The city has had to revise some of its procedures before switching to the new system, which will undergo testing starting this month, he said.
“We had a lot to do to modernize and streamline our processes, because you don’t want to take a bad process and put it into a new system,” Thomure said, adding that further improvements are planned once the new permitting system is in place.
Meanwhile, the project to completely digitize permit records now kept on microfiche — expected to cost $250,000 annually over four years — will provide online access to the public.
Carroll, the design consultant, said he worries that the city will be able to fill the vacancies and planned new positions at Planning and Development as employers across the city and state struggle to find qualified workers amid labor shortages blamed on COVID-19 and a booming economy.
“They’re facing the same thing everyone in Tucson is facng right now,” he said. “We turn work down on a weekly basis because we can’t find staff.”
Thomure said plans for a stepped-up recruiting effort, market-based wage offers and the willingness to train new workers will help the city fill the vacancies and new positions at PDSD.

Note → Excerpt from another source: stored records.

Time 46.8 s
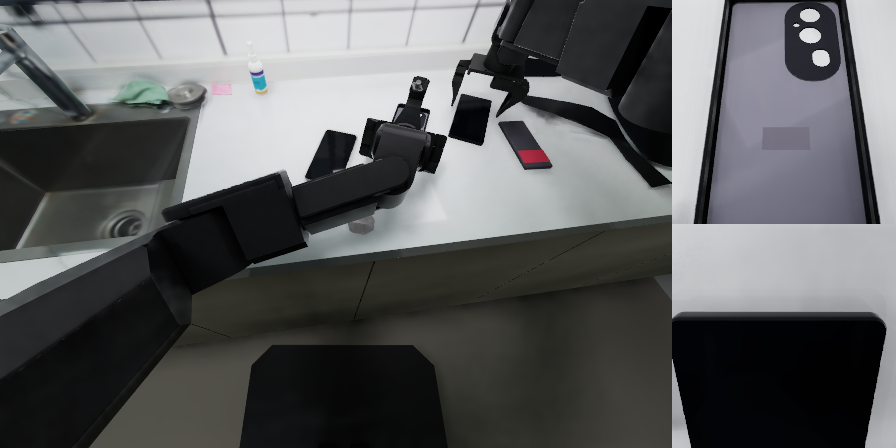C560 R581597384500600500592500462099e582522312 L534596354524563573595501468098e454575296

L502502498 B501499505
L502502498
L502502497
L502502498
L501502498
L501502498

“There’s probably a decent amount of folks in town with those skill sets, or the ability, and we’re willing to do the training is where we can better exploit the local talent by taking the long-term view,” he said, adding that Tucson also remains an attractive market for workers willing to relocate.
The PDSD has supplemented staff with contract workers, which now comprise about a quarter of the agency’s staff, but its tough to get those workers these days as well, Thomure said.
SAHBA’s Godlewski said improvements at PDSD must go far beyond upstaffing, to restructure processes like creating different queues for specific types of permits or project sizes, for example.
The city plans to do a deeper dive into process improvements once the new permitting system is in place, Thomure said.
“We’re in this first phase now, with the resources we have, and when we have the additional resources on board and trained, we can go further down the path,” he said.